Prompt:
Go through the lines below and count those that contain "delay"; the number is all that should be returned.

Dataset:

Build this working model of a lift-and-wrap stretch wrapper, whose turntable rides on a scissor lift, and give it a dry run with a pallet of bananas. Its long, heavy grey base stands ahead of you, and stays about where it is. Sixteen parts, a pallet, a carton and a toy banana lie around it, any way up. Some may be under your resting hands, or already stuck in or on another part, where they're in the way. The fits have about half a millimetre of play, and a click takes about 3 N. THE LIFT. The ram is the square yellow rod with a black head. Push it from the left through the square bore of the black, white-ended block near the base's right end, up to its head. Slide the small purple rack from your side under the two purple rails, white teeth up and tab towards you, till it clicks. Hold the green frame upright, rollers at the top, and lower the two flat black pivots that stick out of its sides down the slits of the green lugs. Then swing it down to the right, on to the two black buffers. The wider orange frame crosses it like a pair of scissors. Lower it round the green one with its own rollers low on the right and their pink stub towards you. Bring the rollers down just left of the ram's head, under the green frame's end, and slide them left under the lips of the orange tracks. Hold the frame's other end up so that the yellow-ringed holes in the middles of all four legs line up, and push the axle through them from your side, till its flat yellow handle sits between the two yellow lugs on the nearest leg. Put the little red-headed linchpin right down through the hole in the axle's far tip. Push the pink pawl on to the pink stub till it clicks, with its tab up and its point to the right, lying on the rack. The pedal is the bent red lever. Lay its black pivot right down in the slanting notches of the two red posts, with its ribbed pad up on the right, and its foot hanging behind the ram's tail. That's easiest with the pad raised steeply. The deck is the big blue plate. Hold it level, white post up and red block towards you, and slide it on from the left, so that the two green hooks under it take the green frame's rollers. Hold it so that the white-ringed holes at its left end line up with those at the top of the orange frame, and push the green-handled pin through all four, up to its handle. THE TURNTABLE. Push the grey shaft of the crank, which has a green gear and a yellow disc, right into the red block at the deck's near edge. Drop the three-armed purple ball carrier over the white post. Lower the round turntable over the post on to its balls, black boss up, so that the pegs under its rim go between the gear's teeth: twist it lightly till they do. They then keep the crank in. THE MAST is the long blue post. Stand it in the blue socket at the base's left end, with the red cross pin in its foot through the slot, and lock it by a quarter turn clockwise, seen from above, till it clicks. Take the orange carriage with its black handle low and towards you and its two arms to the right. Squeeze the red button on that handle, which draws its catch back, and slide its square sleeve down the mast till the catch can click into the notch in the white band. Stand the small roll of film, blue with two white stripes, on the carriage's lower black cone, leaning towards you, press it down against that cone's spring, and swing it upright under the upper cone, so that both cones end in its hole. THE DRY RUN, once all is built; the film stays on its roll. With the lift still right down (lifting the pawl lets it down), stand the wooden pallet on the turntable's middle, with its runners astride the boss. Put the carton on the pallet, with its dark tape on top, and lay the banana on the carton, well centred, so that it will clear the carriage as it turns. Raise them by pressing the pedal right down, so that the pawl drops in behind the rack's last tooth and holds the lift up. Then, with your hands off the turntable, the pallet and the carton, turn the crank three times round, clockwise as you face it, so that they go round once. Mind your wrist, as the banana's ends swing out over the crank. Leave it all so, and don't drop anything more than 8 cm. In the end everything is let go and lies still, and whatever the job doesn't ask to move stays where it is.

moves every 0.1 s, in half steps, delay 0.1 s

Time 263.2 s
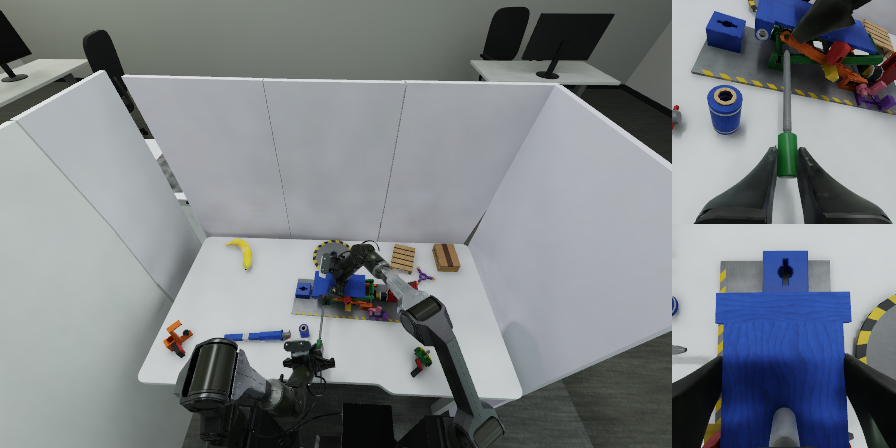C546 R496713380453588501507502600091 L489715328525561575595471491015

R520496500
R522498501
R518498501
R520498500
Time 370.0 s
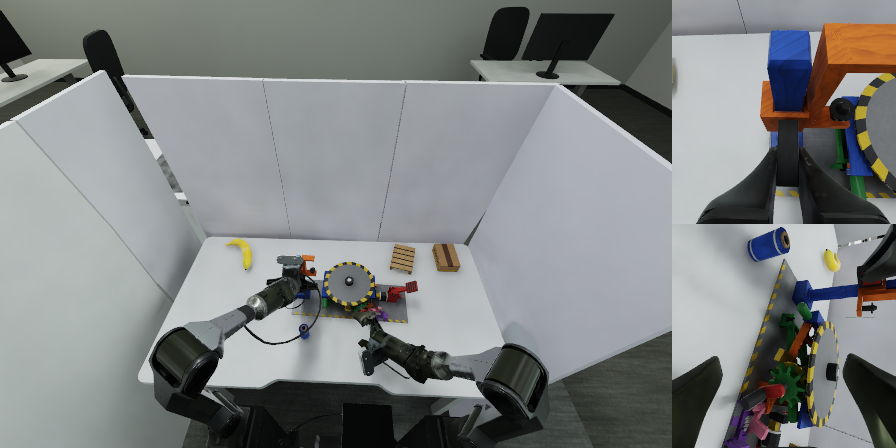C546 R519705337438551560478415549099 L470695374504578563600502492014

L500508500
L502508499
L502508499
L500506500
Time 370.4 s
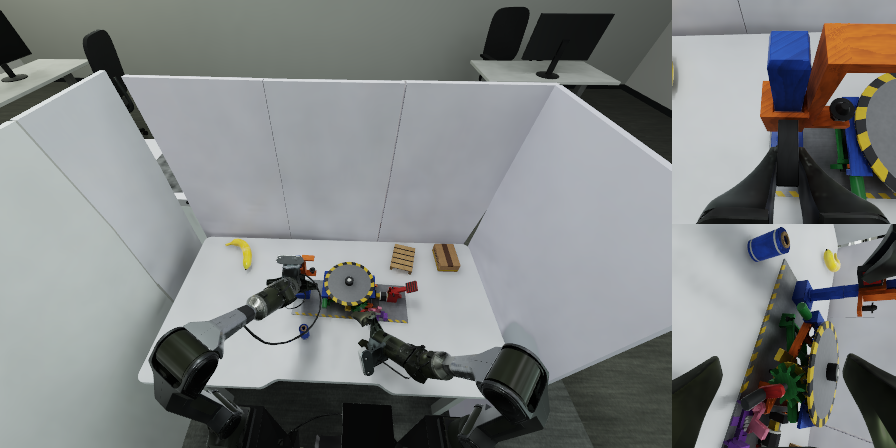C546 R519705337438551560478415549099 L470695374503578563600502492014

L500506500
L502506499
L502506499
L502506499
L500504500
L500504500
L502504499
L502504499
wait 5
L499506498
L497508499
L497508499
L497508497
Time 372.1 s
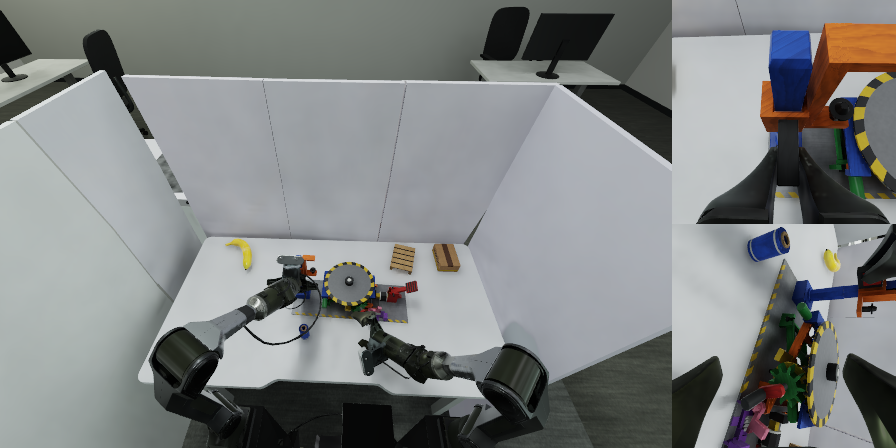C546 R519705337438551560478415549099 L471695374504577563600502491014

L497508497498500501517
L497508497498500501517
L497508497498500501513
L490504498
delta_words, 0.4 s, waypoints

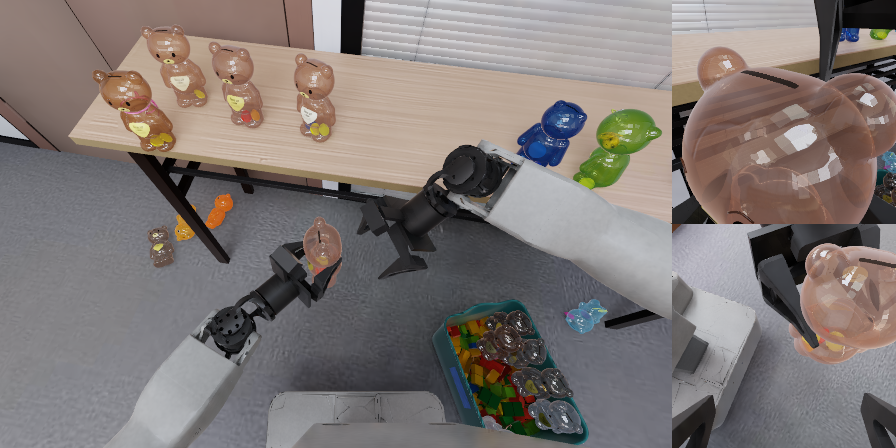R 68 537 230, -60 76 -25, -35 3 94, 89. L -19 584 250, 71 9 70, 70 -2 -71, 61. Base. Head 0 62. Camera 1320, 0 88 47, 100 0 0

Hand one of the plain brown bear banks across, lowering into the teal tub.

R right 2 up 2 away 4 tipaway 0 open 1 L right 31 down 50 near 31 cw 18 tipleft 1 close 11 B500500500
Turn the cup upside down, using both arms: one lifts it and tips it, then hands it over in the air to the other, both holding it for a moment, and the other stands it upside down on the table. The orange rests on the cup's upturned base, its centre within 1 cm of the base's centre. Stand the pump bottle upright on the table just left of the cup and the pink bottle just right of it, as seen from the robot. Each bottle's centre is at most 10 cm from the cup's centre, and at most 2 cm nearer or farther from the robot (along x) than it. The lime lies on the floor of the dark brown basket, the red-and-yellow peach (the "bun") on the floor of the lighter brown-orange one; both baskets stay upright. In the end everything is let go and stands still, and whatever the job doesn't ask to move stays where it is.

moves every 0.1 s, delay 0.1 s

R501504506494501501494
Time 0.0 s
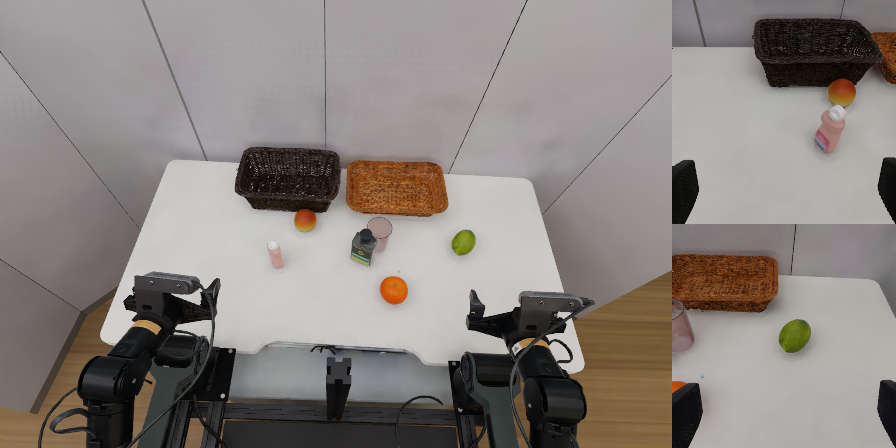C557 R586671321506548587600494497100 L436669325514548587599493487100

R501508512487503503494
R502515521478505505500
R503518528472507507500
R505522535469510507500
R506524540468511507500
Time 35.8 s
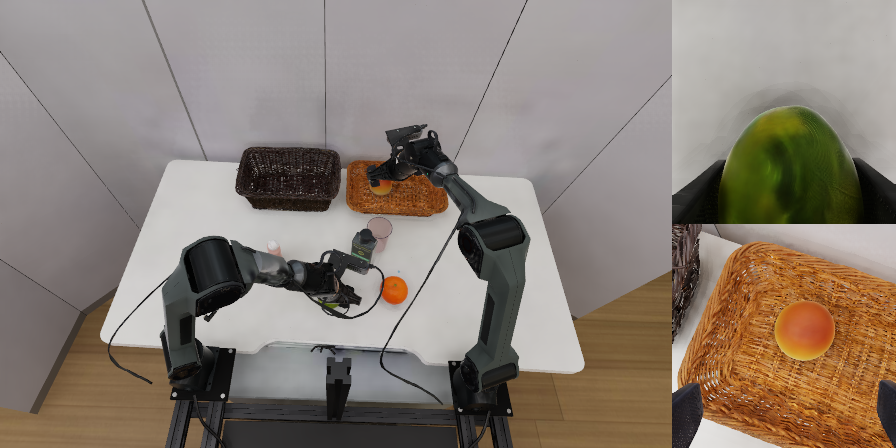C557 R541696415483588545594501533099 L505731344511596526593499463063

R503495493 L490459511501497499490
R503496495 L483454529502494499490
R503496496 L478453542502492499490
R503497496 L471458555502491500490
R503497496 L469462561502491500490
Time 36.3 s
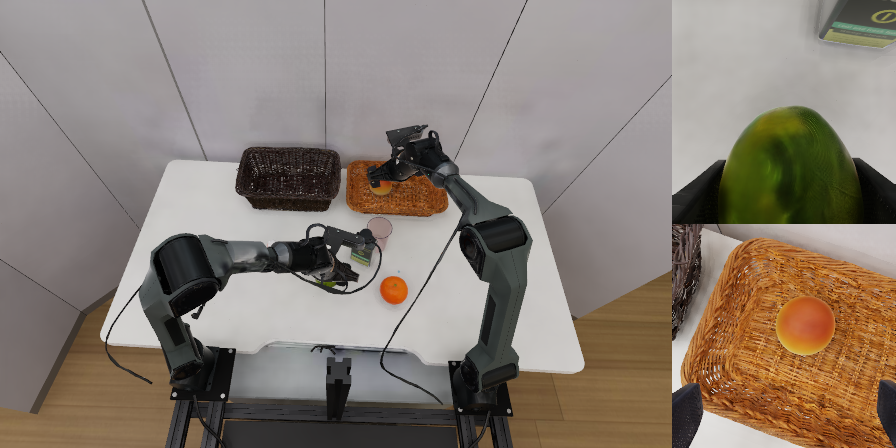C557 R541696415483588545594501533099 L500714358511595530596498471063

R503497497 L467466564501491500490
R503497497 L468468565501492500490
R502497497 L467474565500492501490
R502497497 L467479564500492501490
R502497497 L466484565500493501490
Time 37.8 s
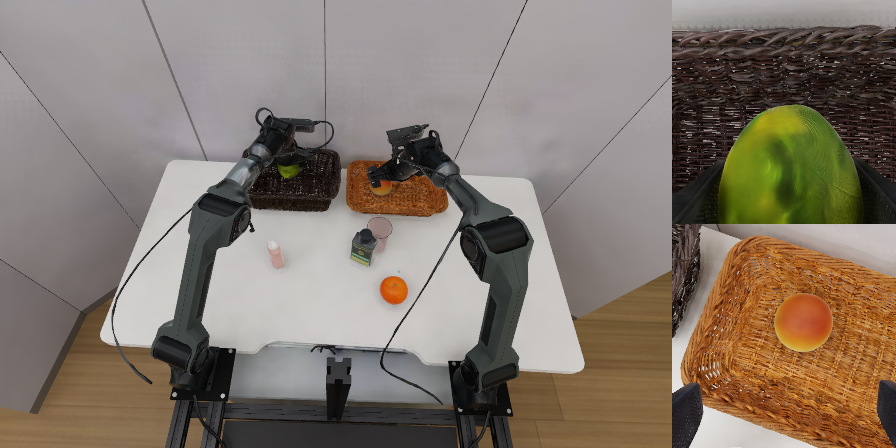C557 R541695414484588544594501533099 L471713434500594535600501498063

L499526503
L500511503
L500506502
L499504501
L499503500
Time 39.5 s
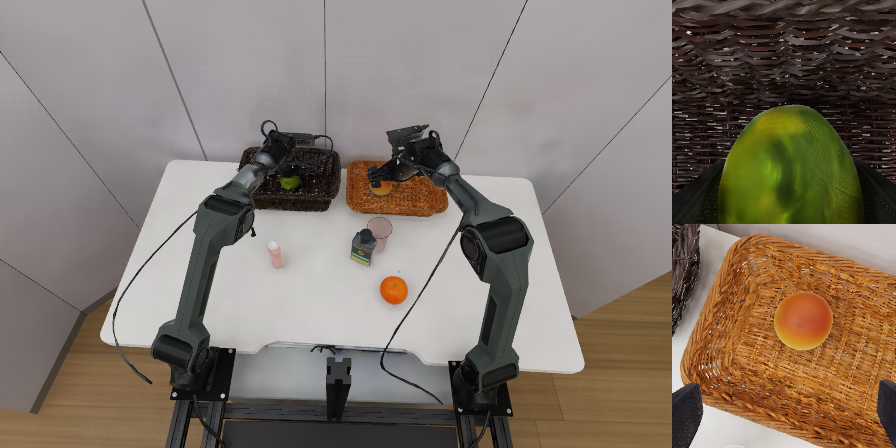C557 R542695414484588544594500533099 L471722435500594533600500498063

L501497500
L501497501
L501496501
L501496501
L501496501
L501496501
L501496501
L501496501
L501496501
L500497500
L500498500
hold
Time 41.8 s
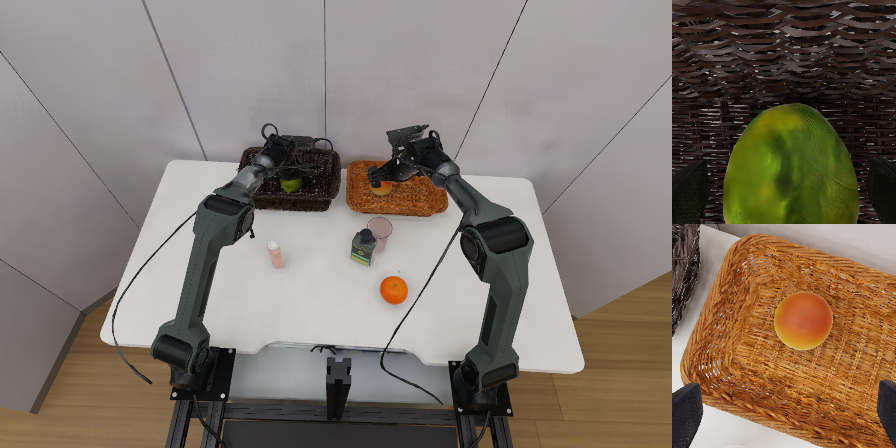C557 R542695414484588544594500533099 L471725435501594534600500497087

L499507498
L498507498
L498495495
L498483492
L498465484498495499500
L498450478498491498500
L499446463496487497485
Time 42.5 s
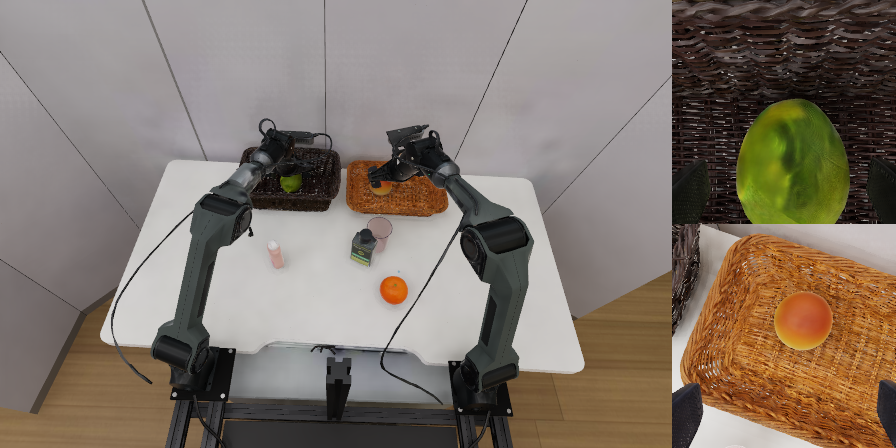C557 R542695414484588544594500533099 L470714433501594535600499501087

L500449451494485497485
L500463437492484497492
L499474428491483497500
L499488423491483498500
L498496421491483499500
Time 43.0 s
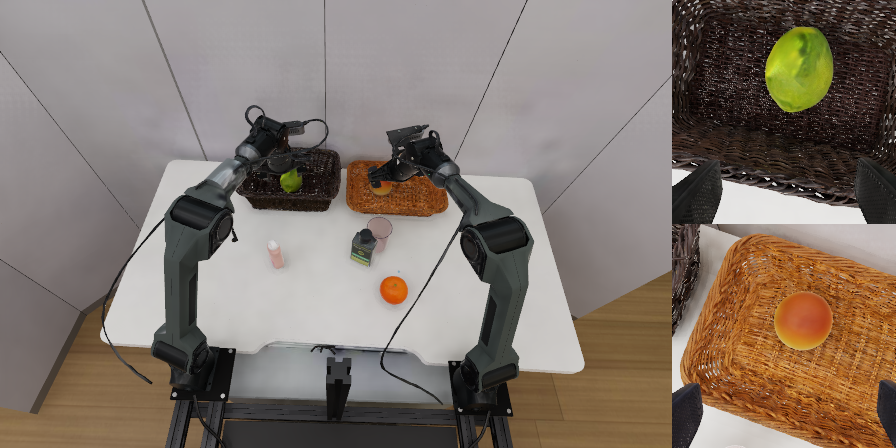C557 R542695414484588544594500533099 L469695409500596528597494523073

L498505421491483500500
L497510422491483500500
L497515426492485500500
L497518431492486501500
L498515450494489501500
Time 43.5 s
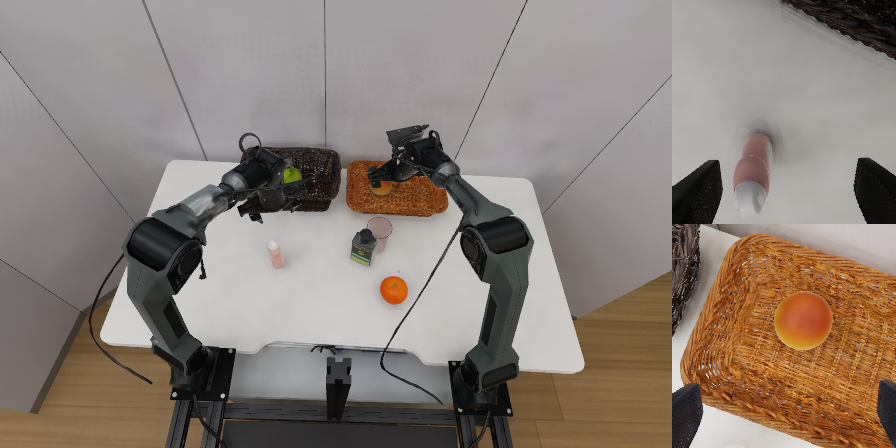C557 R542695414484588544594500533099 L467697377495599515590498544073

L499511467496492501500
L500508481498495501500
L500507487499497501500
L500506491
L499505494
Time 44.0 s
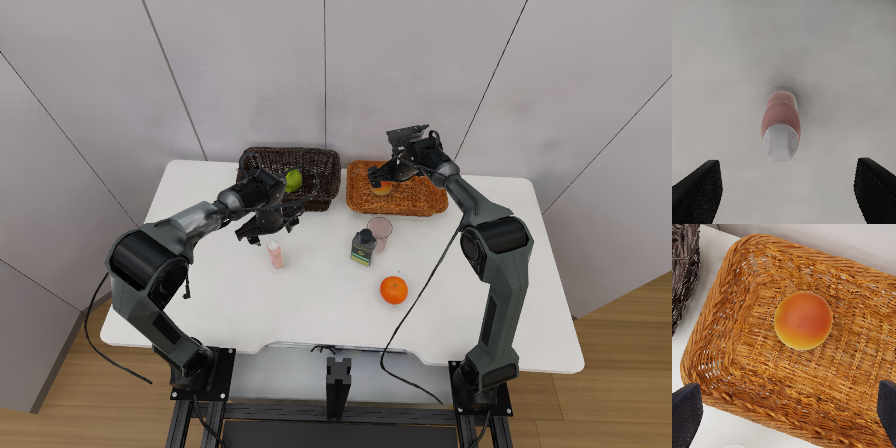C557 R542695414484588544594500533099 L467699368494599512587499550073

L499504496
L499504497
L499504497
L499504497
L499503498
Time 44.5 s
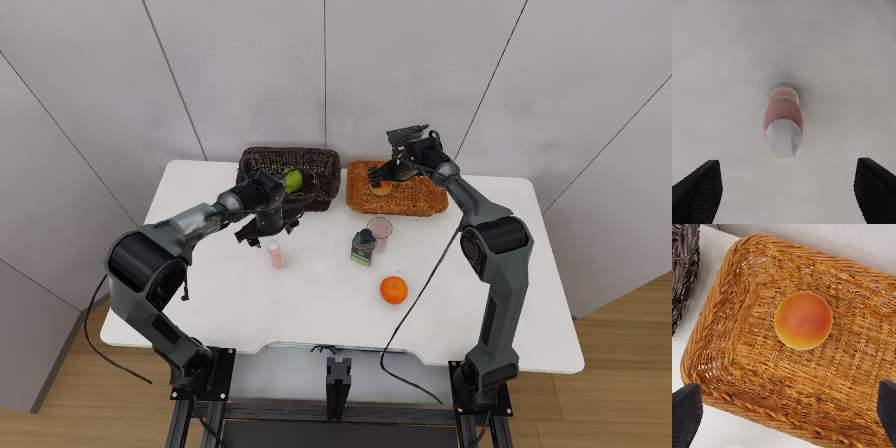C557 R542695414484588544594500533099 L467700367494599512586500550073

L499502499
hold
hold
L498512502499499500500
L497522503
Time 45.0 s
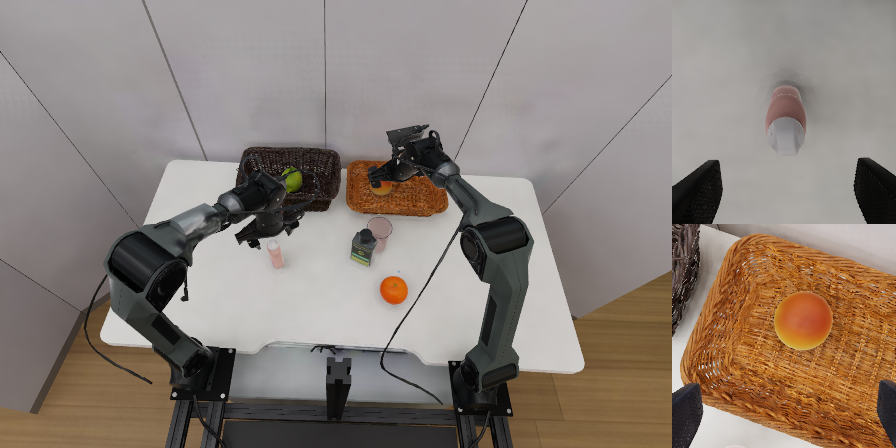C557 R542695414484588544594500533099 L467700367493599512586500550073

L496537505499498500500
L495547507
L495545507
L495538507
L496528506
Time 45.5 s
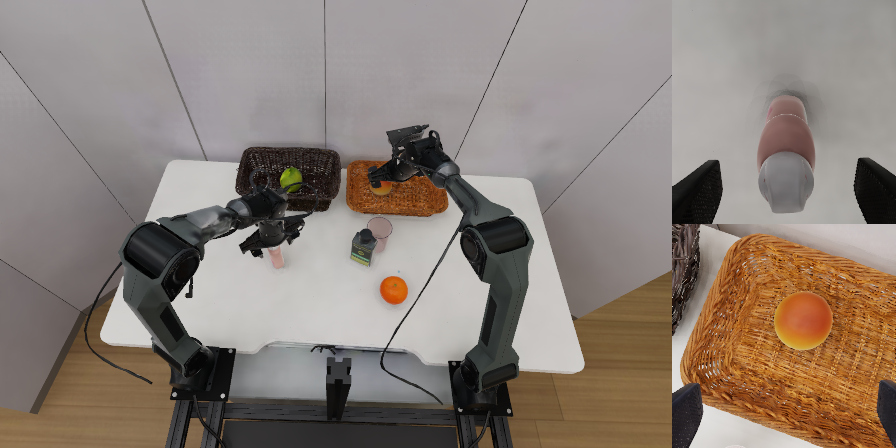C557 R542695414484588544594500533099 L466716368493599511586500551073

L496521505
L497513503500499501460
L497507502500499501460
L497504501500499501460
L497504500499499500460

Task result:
2